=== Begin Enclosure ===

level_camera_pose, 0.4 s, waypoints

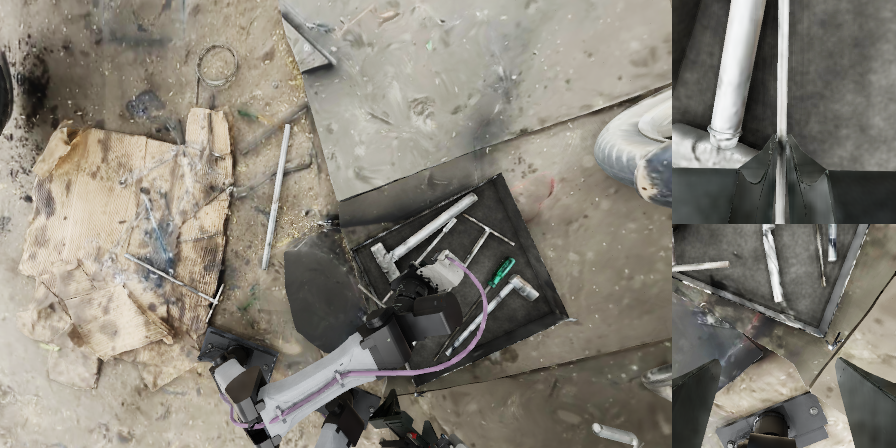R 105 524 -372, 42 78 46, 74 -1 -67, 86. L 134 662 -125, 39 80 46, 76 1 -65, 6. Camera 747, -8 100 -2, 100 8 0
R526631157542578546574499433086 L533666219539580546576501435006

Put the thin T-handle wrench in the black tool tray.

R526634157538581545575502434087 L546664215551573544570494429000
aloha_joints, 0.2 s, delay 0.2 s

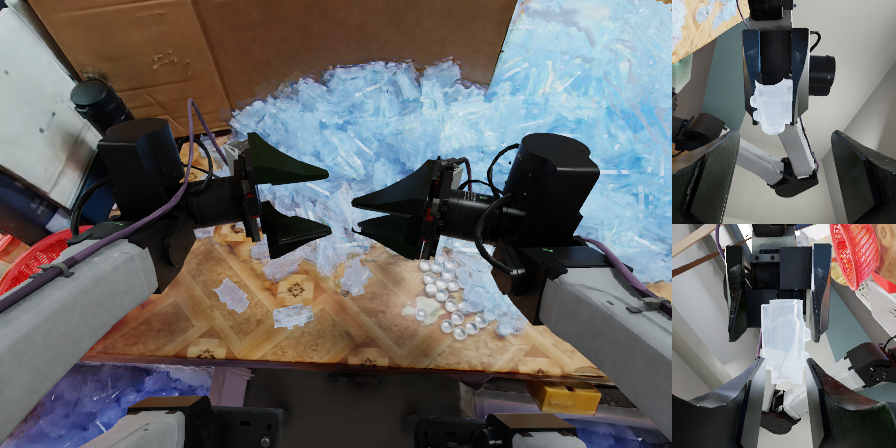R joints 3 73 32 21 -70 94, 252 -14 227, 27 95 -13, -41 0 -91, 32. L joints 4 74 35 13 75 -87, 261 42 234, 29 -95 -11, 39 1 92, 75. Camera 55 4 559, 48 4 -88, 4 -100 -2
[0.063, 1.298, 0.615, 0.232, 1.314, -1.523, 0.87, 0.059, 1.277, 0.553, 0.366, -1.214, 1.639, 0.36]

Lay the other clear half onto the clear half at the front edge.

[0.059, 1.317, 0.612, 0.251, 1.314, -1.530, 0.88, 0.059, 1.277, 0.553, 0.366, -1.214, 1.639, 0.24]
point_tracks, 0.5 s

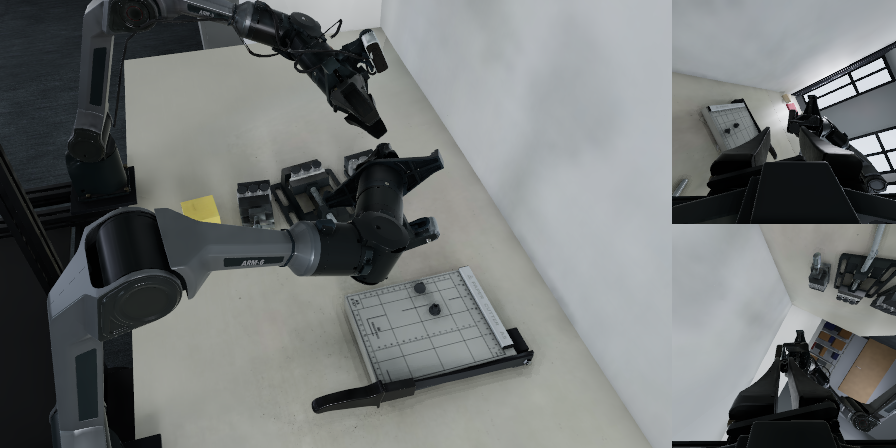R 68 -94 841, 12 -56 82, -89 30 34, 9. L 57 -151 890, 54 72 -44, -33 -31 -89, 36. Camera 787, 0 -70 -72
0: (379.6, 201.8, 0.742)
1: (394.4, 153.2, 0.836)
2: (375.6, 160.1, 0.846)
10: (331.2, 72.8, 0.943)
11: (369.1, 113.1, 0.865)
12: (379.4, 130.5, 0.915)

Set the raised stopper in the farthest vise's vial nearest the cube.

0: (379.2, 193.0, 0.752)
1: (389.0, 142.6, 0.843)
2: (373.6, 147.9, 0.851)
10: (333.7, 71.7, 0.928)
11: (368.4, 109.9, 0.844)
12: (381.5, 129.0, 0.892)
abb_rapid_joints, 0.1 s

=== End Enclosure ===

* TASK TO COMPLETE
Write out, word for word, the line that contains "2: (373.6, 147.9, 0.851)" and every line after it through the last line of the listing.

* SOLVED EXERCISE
2: (373.6, 147.9, 0.851)
10: (333.7, 71.7, 0.928)
11: (368.4, 109.9, 0.844)
12: (381.5, 129.0, 0.892)
abb_rapid_joints, 0.1 s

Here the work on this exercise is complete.